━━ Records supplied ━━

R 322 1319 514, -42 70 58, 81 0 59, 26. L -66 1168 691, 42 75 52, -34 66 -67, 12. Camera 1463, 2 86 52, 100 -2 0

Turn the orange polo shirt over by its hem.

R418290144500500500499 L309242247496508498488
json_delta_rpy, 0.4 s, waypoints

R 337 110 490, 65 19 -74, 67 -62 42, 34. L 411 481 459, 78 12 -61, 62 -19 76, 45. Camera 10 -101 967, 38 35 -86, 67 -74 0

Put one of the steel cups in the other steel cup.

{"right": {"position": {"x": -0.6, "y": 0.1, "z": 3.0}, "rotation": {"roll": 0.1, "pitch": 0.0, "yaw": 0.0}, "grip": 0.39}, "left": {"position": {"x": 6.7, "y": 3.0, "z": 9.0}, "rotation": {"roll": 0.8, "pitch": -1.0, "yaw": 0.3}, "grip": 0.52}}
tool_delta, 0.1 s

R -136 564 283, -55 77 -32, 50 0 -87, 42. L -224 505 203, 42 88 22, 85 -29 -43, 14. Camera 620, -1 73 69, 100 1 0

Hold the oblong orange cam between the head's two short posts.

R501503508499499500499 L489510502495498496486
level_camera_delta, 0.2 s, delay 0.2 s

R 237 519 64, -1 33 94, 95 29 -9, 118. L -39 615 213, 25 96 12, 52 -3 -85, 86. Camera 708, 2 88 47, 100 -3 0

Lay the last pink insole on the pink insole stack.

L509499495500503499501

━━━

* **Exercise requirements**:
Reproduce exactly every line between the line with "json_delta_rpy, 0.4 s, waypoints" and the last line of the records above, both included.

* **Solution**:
json_delta_rpy, 0.4 s, waypoints

R 337 110 490, 65 19 -74, 67 -62 42, 34. L 411 481 459, 78 12 -61, 62 -19 76, 45. Camera 10 -101 967, 38 35 -86, 67 -74 0

Put one of the steel cups in the other steel cup.

{"right": {"position": {"x": -0.6, "y": 0.1, "z": 3.0}, "rotation": {"roll": 0.1, "pitch": 0.0, "yaw": 0.0}, "grip": 0.39}, "left": {"position": {"x": 6.7, "y": 3.0, "z": 9.0}, "rotation": {"roll": 0.8, "pitch": -1.0, "yaw": 0.3}, "grip": 0.52}}
tool_delta, 0.1 s

R -136 564 283, -55 77 -32, 50 0 -87, 42. L -224 505 203, 42 88 22, 85 -29 -43, 14. Camera 620, -1 73 69, 100 1 0

Hold the oblong orange cam between the head's two short posts.

R501503508499499500499 L489510502495498496486
level_camera_delta, 0.2 s, delay 0.2 s

R 237 519 64, -1 33 94, 95 29 -9, 118. L -39 615 213, 25 96 12, 52 -3 -85, 86. Camera 708, 2 88 47, 100 -3 0

Lay the last pink insole on the pink insole stack.

L509499495500503499501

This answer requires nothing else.